问题
Hello I need help with one of my Google foobar questions this is what I've got so far.
package com.google.challenges;
import java.math.BigInteger;
public class Answer{
public static String answer (int[] xs){
BigInteger result = new BigInteger("1");
int xsLen = xs.length, pos = 0;
int[] negatives = new int[xsLen];
if (xsLen == 1){
return Integer.toString(xs[0]);
}
// Split the input up into pos/negative.

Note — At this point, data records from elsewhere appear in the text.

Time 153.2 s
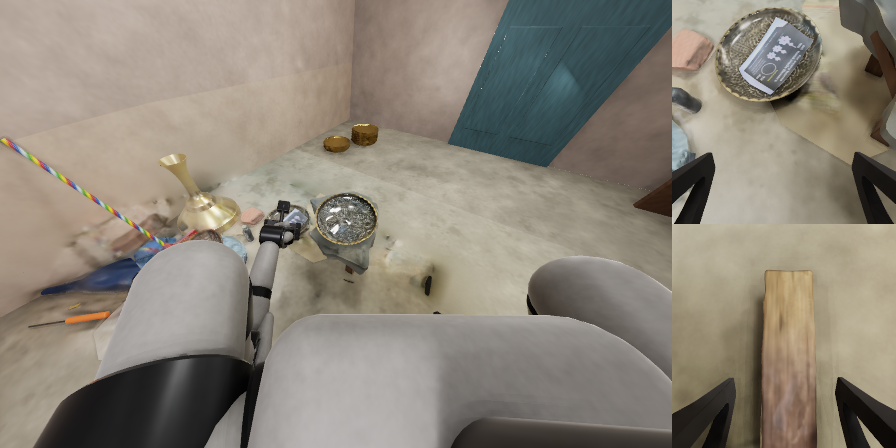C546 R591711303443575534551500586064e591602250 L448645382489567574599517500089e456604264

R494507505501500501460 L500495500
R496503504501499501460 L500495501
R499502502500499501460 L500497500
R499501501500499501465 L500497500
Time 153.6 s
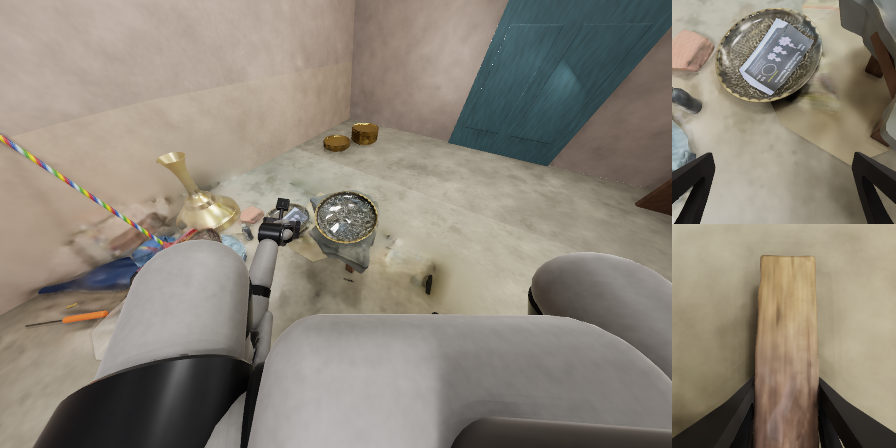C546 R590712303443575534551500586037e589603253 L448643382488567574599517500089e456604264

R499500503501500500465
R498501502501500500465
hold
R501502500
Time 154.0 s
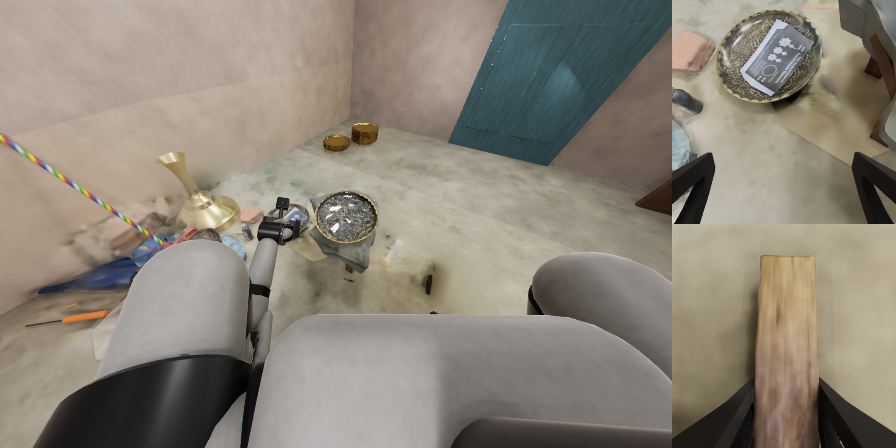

Pos get put onto the final value, as they don't need anything else.
// they are all useful. negative to onto seperate array and get sorted later
for (int n = 0;n < xsLen;n++){
int val = xs[n];
if (val == 0){
continue;
}
if (val > 0){
result = result.multiply(new BigInteger(Integer.toString(val)));
} else {
negatives[pos] = val;
pos++;
}
}
// even number of negatives means a full product will always be positive.

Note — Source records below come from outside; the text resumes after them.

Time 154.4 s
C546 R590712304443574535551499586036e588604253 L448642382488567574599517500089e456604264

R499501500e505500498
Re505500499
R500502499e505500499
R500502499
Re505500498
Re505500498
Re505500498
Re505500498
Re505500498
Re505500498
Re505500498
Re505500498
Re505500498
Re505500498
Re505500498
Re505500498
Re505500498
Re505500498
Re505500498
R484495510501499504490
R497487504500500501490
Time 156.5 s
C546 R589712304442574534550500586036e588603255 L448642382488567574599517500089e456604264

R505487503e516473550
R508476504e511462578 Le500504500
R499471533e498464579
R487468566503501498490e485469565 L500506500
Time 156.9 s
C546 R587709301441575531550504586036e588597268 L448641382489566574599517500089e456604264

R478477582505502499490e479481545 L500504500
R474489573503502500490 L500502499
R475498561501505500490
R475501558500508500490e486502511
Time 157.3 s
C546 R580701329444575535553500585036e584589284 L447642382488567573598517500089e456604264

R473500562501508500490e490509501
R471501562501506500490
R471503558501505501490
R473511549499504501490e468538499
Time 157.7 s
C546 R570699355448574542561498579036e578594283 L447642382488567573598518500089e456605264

// odd number means that we discard the smallest number to maximise the result.
if ((pos % 2) == 0){
// even number, so add to result
for (int i = 0;i < pos;i++){
result = result.multiply(new BigInteger(Integer.toString(negatives[i])));
}
} else {
// sort then discard the minimum
int min = -1000; int mPos = -1;
for (int i = 0;i < pos;i++){
if(negatives[i] > min){
min = negatives[i];
mPos = i;
}
}
for (int j = 0;j < pos;j++){
if(j == mPos){
continue;
}
result = result.multiply(new BigInteger(Integer.toString(negatives[j])));
}
}
// done, return the string;
return result.toString();
}
}
here's the question,
You need to figure out which sets of panels in any given array you can take offline to repair while still maintaining the maximum amount of power output per array, and to do THAT, you'll first need to figure out what the maximum output of each array actually is. Write a function answer(xs) that takes a list of integers representing the power output levels of each panel in an array, and returns the maximum product of some non-empty subset of those numbers. So for example, if an array contained panels with power output levels of [2, -3, 1, 0, -5], then the maximum product would be found by taking the subset: xs[0] = 2, xs[1] = -3, xs[4] = -5, giving the product 2*(-3)*(-5) = 30. So answer([2,-3,1,0,-5]) will be "30".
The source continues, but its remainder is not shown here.